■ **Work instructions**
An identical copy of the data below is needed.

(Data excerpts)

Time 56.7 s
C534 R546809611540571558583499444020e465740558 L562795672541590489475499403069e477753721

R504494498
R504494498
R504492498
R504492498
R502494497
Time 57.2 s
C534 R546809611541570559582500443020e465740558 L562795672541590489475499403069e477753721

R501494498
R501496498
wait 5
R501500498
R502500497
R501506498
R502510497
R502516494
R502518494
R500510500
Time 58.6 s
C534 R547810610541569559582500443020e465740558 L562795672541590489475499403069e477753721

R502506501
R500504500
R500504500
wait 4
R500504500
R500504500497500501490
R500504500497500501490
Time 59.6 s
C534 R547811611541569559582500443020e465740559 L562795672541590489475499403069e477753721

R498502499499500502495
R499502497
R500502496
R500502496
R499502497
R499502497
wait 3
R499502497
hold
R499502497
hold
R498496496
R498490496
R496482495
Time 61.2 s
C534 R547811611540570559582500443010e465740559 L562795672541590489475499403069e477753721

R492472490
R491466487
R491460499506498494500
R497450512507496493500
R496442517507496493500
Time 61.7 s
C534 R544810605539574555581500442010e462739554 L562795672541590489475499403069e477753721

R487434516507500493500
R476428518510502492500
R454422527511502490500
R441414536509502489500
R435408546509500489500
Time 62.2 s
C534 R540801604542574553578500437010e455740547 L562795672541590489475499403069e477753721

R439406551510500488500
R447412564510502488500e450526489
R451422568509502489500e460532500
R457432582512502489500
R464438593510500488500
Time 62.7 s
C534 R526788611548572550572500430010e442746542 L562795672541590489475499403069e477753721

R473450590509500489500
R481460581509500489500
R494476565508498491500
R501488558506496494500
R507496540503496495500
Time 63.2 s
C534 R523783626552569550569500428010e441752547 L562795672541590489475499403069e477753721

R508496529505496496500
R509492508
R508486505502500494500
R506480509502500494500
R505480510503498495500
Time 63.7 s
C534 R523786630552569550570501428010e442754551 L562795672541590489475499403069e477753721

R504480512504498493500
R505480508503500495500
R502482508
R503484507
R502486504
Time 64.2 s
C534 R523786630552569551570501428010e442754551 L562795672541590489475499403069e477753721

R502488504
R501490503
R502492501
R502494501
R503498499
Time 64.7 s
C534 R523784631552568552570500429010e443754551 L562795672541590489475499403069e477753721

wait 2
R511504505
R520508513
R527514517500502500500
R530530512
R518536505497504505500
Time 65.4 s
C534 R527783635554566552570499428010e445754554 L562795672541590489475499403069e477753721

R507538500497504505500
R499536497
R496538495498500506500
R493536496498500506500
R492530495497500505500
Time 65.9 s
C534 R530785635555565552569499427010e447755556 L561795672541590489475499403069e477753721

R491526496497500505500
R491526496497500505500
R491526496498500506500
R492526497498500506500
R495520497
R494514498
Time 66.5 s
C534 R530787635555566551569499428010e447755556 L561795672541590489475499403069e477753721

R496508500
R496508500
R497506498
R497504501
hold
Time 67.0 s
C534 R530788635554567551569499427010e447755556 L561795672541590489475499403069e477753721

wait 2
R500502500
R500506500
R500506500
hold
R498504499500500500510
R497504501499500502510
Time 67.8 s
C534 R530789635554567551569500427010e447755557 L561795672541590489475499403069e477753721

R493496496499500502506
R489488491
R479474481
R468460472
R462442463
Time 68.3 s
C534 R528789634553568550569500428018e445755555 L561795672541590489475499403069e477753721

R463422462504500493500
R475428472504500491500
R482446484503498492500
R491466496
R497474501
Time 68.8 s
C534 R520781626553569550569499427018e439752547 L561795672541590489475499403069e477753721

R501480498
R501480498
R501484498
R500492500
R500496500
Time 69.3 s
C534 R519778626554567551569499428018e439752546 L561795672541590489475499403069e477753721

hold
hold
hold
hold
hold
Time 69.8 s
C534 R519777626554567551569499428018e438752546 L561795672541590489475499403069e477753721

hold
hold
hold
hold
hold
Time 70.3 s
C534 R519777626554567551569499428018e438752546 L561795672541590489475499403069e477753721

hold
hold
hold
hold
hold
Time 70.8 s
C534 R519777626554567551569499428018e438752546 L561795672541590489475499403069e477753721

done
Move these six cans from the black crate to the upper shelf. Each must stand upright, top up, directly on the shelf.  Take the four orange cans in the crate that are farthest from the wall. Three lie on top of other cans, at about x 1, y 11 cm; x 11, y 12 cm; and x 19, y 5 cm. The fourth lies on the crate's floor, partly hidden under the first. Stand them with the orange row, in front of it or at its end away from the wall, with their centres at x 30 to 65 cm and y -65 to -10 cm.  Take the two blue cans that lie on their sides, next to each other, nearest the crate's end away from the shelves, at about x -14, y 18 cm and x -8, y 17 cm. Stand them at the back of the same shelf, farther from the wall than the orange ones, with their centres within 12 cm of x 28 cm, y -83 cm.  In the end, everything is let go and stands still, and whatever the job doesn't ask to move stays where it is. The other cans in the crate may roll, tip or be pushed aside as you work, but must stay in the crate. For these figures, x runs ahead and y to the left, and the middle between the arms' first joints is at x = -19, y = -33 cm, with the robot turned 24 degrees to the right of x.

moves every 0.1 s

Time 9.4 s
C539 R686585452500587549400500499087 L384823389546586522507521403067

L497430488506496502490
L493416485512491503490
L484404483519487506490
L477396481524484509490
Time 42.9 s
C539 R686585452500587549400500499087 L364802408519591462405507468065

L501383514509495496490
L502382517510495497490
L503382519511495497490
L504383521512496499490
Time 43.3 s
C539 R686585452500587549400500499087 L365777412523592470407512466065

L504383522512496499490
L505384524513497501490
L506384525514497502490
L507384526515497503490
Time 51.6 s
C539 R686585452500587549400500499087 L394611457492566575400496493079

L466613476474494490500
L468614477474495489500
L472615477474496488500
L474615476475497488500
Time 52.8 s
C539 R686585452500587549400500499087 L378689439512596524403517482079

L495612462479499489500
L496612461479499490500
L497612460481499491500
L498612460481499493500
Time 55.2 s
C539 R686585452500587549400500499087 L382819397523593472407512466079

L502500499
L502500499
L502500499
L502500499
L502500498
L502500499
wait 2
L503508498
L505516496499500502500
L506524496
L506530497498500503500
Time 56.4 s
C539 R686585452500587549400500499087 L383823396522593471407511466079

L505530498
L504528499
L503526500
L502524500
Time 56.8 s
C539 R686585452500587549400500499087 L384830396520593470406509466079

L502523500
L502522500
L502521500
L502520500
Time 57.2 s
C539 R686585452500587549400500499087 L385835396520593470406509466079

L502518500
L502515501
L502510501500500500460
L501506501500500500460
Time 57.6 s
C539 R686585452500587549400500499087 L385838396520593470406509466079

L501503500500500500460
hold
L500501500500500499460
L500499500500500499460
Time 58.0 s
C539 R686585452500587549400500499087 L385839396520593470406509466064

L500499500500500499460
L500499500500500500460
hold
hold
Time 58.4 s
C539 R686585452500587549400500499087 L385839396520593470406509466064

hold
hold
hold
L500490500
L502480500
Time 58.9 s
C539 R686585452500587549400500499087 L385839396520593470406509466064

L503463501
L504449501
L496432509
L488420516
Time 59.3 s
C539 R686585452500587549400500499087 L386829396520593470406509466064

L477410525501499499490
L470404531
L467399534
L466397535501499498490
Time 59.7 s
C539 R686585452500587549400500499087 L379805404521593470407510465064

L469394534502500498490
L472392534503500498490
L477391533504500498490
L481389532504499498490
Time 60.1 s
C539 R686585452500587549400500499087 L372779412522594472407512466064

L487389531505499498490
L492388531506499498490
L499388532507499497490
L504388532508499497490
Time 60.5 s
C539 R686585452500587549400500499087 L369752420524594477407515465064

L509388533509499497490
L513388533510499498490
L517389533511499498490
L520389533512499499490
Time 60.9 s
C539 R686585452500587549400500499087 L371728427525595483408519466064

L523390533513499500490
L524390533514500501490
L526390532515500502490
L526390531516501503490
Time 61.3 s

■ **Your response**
Time 56.7 s
C534 R546809611540571558583499444020e465740558 L562795672541590489475499403069e477753721

R504494498
R504494498
R504492498
R504492498
R502494497
Time 57.2 s
C534 R546809611541570559582500443020e465740558 L562795672541590489475499403069e477753721

R501494498
R501496498
wait 5
R501500498
R502500497
R501506498
R502510497
R502516494
R502518494
R500510500
Time 58.6 s
C534 R547810610541569559582500443020e465740558 L562795672541590489475499403069e477753721

R502506501
R500504500
R500504500
wait 4
R500504500
R500504500497500501490
R500504500497500501490
Time 59.6 s
C534 R547811611541569559582500443020e465740559 L562795672541590489475499403069e477753721

R498502499499500502495
R499502497
R500502496
R500502496
R499502497
R499502497
wait 3
R499502497
hold
R499502497
hold
R498496496
R498490496
R496482495
Time 61.2 s
C534 R547811611540570559582500443010e465740559 L562795672541590489475499403069e477753721

R492472490
R491466487
R491460499506498494500
R497450512507496493500
R496442517507496493500
Time 61.7 s
C534 R544810605539574555581500442010e462739554 L562795672541590489475499403069e477753721

R487434516507500493500
R476428518510502492500
R454422527511502490500
R441414536509502489500
R435408546509500489500
Time 62.2 s
C534 R540801604542574553578500437010e455740547 L562795672541590489475499403069e477753721

R439406551510500488500
R447412564510502488500e450526489
R451422568509502489500e460532500
R457432582512502489500
R464438593510500488500
Time 62.7 s
C534 R526788611548572550572500430010e442746542 L562795672541590489475499403069e477753721

R473450590509500489500
R481460581509500489500
R494476565508498491500
R501488558506496494500
R507496540503496495500
Time 63.2 s
C534 R523783626552569550569500428010e441752547 L562795672541590489475499403069e477753721

R508496529505496496500
R509492508
R508486505502500494500
R506480509502500494500
R505480510503498495500
Time 63.7 s
C534 R523786630552569550570501428010e442754551 L562795672541590489475499403069e477753721

R504480512504498493500
R505480508503500495500
R502482508
R503484507
R502486504
Time 64.2 s
C534 R523786630552569551570501428010e442754551 L562795672541590489475499403069e477753721

R502488504
R501490503
R502492501
R502494501
R503498499
Time 64.7 s
C534 R523784631552568552570500429010e443754551 L562795672541590489475499403069e477753721

wait 2
R511504505
R520508513
R527514517500502500500
R530530512
R518536505497504505500
Time 65.4 s
C534 R527783635554566552570499428010e445754554 L562795672541590489475499403069e477753721

R507538500497504505500
R499536497
R496538495498500506500
R493536496498500506500
R492530495497500505500
Time 65.9 s
C534 R530785635555565552569499427010e447755556 L561795672541590489475499403069e477753721

R491526496497500505500
R491526496497500505500
R491526496498500506500
R492526497498500506500
R495520497
R494514498
Time 66.5 s
C534 R530787635555566551569499428010e447755556 L561795672541590489475499403069e477753721

R496508500
R496508500
R497506498
R497504501
hold
Time 67.0 s
C534 R530788635554567551569499427010e447755556 L561795672541590489475499403069e477753721

wait 2
R500502500
R500506500
R500506500
hold
R498504499500500500510
R497504501499500502510
Time 67.8 s
C534 R530789635554567551569500427010e447755557 L561795672541590489475499403069e477753721

R493496496499500502506
R489488491
R479474481
R468460472
R462442463
Time 68.3 s
C534 R528789634553568550569500428018e445755555 L561795672541590489475499403069e477753721

R463422462504500493500
R475428472504500491500
R482446484503498492500
R491466496
R497474501
Time 68.8 s
C534 R520781626553569550569499427018e439752547 L561795672541590489475499403069e477753721

R501480498
R501480498
R501484498
R500492500
R500496500
Time 69.3 s
C534 R519778626554567551569499428018e439752546 L561795672541590489475499403069e477753721

hold
hold
hold
hold
hold
Time 69.8 s
C534 R519777626554567551569499428018e438752546 L561795672541590489475499403069e477753721

hold
hold
hold
hold
hold
Time 70.3 s
C534 R519777626554567551569499428018e438752546 L561795672541590489475499403069e477753721

hold
hold
hold
hold
hold
Time 70.8 s
C534 R519777626554567551569499428018e438752546 L561795672541590489475499403069e477753721

done
Move these six cans from the black crate to the upper shelf. Each must stand upright, top up, directly on the shelf.  Take the four orange cans in the crate that are farthest from the wall. Three lie on top of other cans, at about x 1, y 11 cm; x 11, y 12 cm; and x 19, y 5 cm. The fourth lies on the crate's floor, partly hidden under the first. Stand them with the orange row, in front of it or at its end away from the wall, with their centres at x 30 to 65 cm and y -65 to -10 cm.  Take the two blue cans that lie on their sides, next to each other, nearest the crate's end away from the shelves, at about x -14, y 18 cm and x -8, y 17 cm. Stand them at the back of the same shelf, farther from the wall than the orange ones, with their centres within 12 cm of x 28 cm, y -83 cm.  In the end, everything is let go and stands still, and whatever the job doesn't ask to move stays where it is. The other cans in the crate may roll, tip or be pushed aside as you work, but must stay in the crate. For these figures, x runs ahead and y to the left, and the middle between the arms' first joints is at x = -19, y = -33 cm, with the robot turned 24 degrees to the right of x.

moves every 0.1 s

Time 9.4 s
C539 R686585452500587549400500499087 L384823389546586522507521403067

L497430488506496502490
L493416485512491503490
L484404483519487506490
L477396481524484509490
Time 42.9 s
C539 R686585452500587549400500499087 L364802408519591462405507468065

L501383514509495496490
L502382517510495497490
L503382519511495497490
L504383521512496499490
Time 43.3 s
C539 R686585452500587549400500499087 L365777412523592470407512466065

L504383522512496499490
L505384524513497501490
L506384525514497502490
L507384526515497503490
Time 51.6 s
C539 R686585452500587549400500499087 L394611457492566575400496493079

L466613476474494490500
L468614477474495489500
L472615477474496488500
L474615476475497488500
Time 52.8 s
C539 R686585452500587549400500499087 L378689439512596524403517482079

L495612462479499489500
L496612461479499490500
L497612460481499491500
L498612460481499493500
Time 55.2 s
C539 R686585452500587549400500499087 L382819397523593472407512466079

L502500499
L502500499
L502500499
L502500499
L502500498
L502500499
wait 2
L503508498
L505516496499500502500
L506524496
L506530497498500503500
Time 56.4 s
C539 R686585452500587549400500499087 L383823396522593471407511466079

L505530498
L504528499
L503526500
L502524500
Time 56.8 s
C539 R686585452500587549400500499087 L384830396520593470406509466079

L502523500
L502522500
L502521500
L502520500
Time 57.2 s
C539 R686585452500587549400500499087 L385835396520593470406509466079

L502518500
L502515501
L502510501500500500460
L501506501500500500460
Time 57.6 s
C539 R686585452500587549400500499087 L385838396520593470406509466079

L501503500500500500460
hold
L500501500500500499460
L500499500500500499460
Time 58.0 s
C539 R686585452500587549400500499087 L385839396520593470406509466064

L500499500500500499460
L500499500500500500460
hold
hold
Time 58.4 s
C539 R686585452500587549400500499087 L385839396520593470406509466064

hold
hold
hold
L500490500
L502480500
Time 58.9 s
C539 R686585452500587549400500499087 L385839396520593470406509466064

L503463501
L504449501
L496432509
L488420516
Time 59.3 s
C539 R686585452500587549400500499087 L386829396520593470406509466064

L477410525501499499490
L470404531
L467399534
L466397535501499498490
Time 59.7 s
C539 R686585452500587549400500499087 L379805404521593470407510465064

L469394534502500498490
L472392534503500498490
L477391533504500498490
L481389532504499498490
Time 60.1 s
C539 R686585452500587549400500499087 L372779412522594472407512466064

L487389531505499498490
L492388531506499498490
L499388532507499497490
L504388532508499497490
Time 60.5 s
C539 R686585452500587549400500499087 L369752420524594477407515465064

L509388533509499497490
L513388533510499498490
L517389533511499498490
L520389533512499499490
Time 60.9 s
C539 R686585452500587549400500499087 L371728427525595483408519466064

L523390533513499500490
L524390533514500501490
L526390532515500502490
L526390531516501503490
Time 61.3 s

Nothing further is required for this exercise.